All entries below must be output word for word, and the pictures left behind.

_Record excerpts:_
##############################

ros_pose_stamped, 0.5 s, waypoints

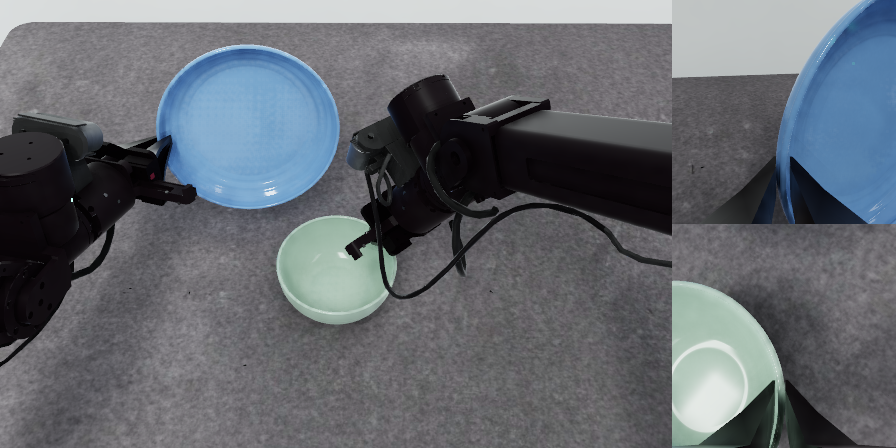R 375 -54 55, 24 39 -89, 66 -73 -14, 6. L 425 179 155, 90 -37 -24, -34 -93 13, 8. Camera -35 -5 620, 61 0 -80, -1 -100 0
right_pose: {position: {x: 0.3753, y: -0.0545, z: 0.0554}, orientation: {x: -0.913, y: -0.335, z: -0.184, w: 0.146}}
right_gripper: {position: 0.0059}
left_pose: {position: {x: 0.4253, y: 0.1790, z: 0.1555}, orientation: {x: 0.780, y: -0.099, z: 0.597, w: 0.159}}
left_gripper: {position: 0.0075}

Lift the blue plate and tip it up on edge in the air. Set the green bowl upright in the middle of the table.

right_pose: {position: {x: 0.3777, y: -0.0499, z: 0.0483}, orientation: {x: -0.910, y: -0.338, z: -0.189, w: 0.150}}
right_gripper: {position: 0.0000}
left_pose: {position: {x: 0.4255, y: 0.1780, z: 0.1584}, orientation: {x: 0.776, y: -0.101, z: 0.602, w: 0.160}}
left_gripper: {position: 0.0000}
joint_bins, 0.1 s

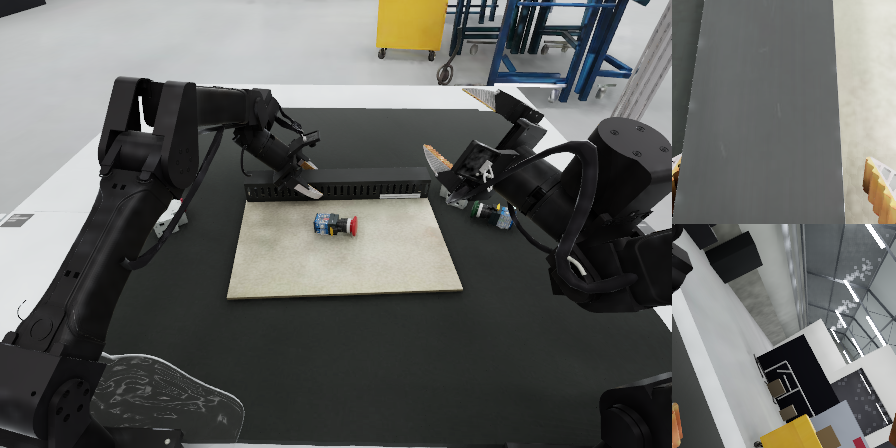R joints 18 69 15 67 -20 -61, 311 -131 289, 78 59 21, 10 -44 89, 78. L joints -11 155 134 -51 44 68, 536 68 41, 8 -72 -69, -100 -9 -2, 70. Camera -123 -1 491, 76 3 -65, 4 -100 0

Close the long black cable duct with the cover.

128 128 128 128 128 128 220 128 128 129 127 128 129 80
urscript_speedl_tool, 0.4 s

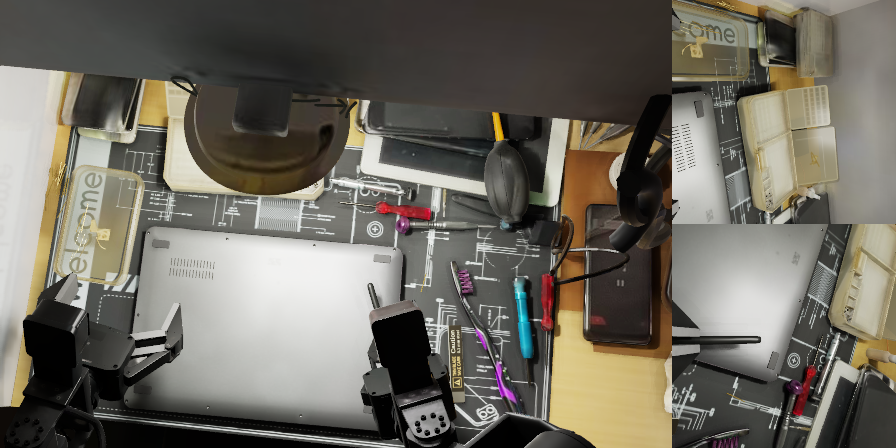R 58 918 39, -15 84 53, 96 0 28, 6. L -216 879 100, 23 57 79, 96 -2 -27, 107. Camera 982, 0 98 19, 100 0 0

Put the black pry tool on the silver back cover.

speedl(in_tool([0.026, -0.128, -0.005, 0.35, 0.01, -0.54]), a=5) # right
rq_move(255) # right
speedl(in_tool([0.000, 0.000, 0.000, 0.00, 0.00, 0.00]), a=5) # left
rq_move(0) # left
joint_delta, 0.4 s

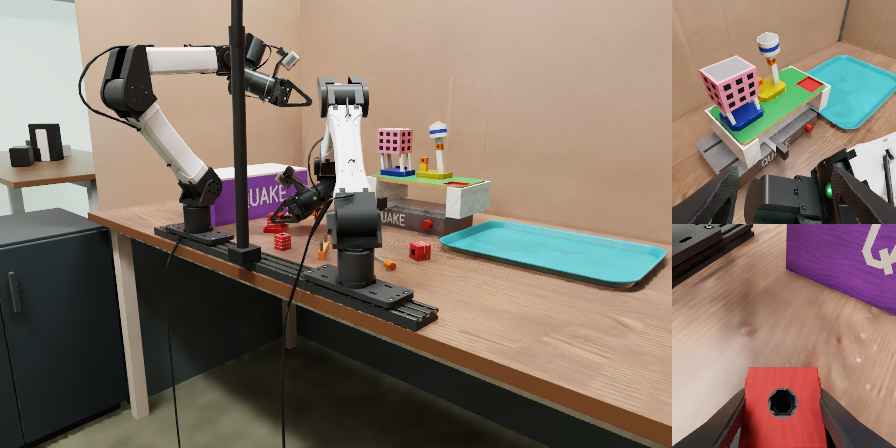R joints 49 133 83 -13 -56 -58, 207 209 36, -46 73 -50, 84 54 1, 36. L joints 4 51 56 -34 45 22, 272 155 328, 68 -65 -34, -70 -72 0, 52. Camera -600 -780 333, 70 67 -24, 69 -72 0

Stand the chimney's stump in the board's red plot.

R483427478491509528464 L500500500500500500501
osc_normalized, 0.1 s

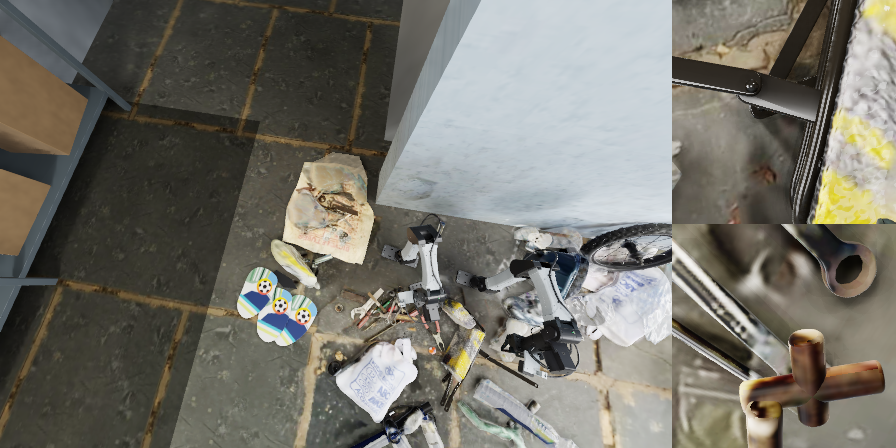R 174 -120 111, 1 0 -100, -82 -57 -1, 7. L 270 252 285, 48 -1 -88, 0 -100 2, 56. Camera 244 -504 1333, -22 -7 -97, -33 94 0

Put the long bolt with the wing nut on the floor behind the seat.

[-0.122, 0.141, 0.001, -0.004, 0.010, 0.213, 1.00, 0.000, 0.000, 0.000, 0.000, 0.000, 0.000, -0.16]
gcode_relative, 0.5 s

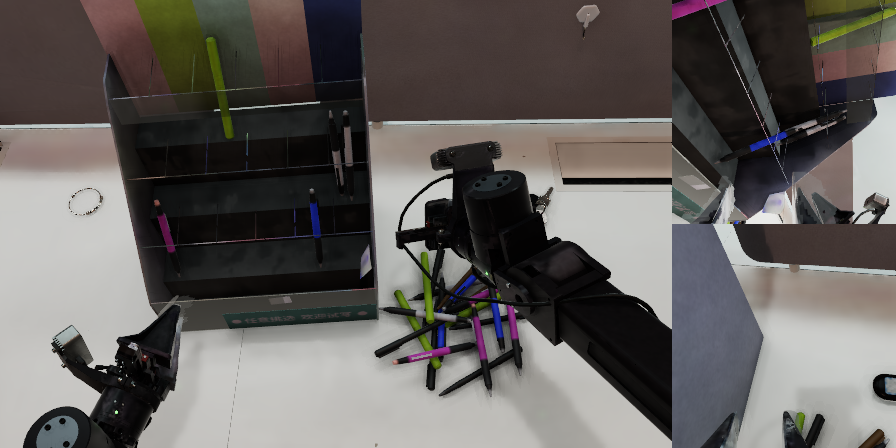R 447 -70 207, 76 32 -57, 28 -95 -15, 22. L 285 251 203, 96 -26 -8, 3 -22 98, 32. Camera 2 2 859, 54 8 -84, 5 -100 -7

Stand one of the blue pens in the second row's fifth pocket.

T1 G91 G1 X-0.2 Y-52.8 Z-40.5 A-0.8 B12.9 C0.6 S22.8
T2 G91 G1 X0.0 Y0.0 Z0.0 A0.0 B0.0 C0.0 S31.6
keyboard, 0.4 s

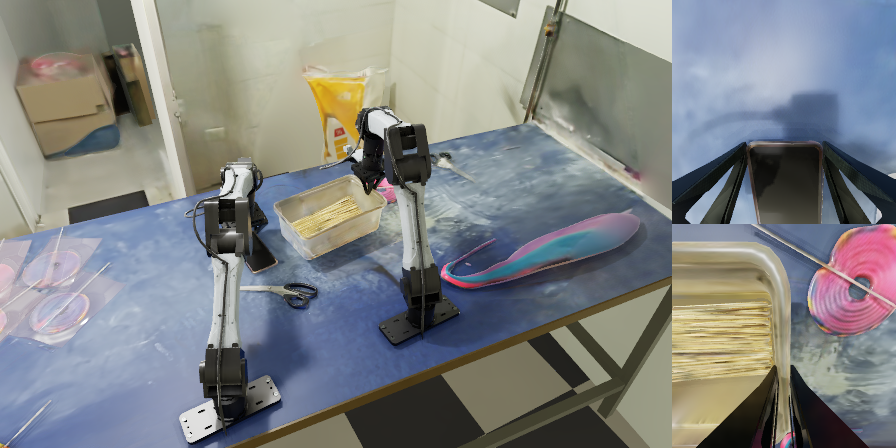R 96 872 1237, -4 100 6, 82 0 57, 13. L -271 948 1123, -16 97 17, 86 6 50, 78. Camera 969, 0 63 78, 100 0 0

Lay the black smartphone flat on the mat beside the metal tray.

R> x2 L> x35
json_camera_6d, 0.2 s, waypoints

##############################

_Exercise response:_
ros_pose_stamped, 0.5 s, waypoints

R 375 -54 55, 24 39 -89, 66 -73 -14, 6. L 425 179 155, 90 -37 -24, -34 -93 13, 8. Camera -35 -5 620, 61 0 -80, -1 -100 0
right_pose: {position: {x: 0.3753, y: -0.0545, z: 0.0554}, orientation: {x: -0.913, y: -0.335, z: -0.184, w: 0.146}}
right_gripper: {position: 0.0059}
left_pose: {position: {x: 0.4253, y: 0.1790, z: 0.1555}, orientation: {x: 0.780, y: -0.099, z: 0.597, w: 0.159}}
left_gripper: {position: 0.0075}

Lift the blue plate and tip it up on edge in the air. Set the green bowl upright in the middle of the table.

right_pose: {position: {x: 0.3777, y: -0.0499, z: 0.0483}, orientation: {x: -0.910, y: -0.338, z: -0.189, w: 0.150}}
right_gripper: {position: 0.0000}
left_pose: {position: {x: 0.4255, y: 0.1780, z: 0.1584}, orientation: {x: 0.776, y: -0.101, z: 0.602, w: 0.160}}
left_gripper: {position: 0.0000}
joint_bins, 0.1 s

R joints 18 69 15 67 -20 -61, 311 -131 289, 78 59 21, 10 -44 89, 78. L joints -11 155 134 -51 44 68, 536 68 41, 8 -72 -69, -100 -9 -2, 70. Camera -123 -1 491, 76 3 -65, 4 -100 0

Close the long black cable duct with the cover.

128 128 128 128 128 128 220 128 128 129 127 128 129 80
urscript_speedl_tool, 0.4 s

R 58 918 39, -15 84 53, 96 0 28, 6. L -216 879 100, 23 57 79, 96 -2 -27, 107. Camera 982, 0 98 19, 100 0 0

Put the black pry tool on the silver back cover.

speedl(in_tool([0.026, -0.128, -0.005, 0.35, 0.01, -0.54]), a=5) # right
rq_move(255) # right
speedl(in_tool([0.000, 0.000, 0.000, 0.00, 0.00, 0.00]), a=5) # left
rq_move(0) # left
joint_delta, 0.4 s

R joints 49 133 83 -13 -56 -58, 207 209 36, -46 73 -50, 84 54 1, 36. L joints 4 51 56 -34 45 22, 272 155 328, 68 -65 -34, -70 -72 0, 52. Camera -600 -780 333, 70 67 -24, 69 -72 0

Stand the chimney's stump in the board's red plot.

R483427478491509528464 L500500500500500500501
osc_normalized, 0.1 s

R 174 -120 111, 1 0 -100, -82 -57 -1, 7. L 270 252 285, 48 -1 -88, 0 -100 2, 56. Camera 244 -504 1333, -22 -7 -97, -33 94 0

Put the long bolt with the wing nut on the floor behind the seat.

[-0.122, 0.141, 0.001, -0.004, 0.010, 0.213, 1.00, 0.000, 0.000, 0.000, 0.000, 0.000, 0.000, -0.16]
gcode_relative, 0.5 s

R 447 -70 207, 76 32 -57, 28 -95 -15, 22. L 285 251 203, 96 -26 -8, 3 -22 98, 32. Camera 2 2 859, 54 8 -84, 5 -100 -7

Stand one of the blue pens in the second row's fifth pocket.

T1 G91 G1 X-0.2 Y-52.8 Z-40.5 A-0.8 B12.9 C0.6 S22.8
T2 G91 G1 X0.0 Y0.0 Z0.0 A0.0 B0.0 C0.0 S31.6
keyboard, 0.4 s

R 96 872 1237, -4 100 6, 82 0 57, 13. L -271 948 1123, -16 97 17, 86 6 50, 78. Camera 969, 0 63 78, 100 0 0

Lay the black smartphone flat on the mat beside the metal tray.

R> x2 L> x35
json_camera_6d, 0.2 s, waypoints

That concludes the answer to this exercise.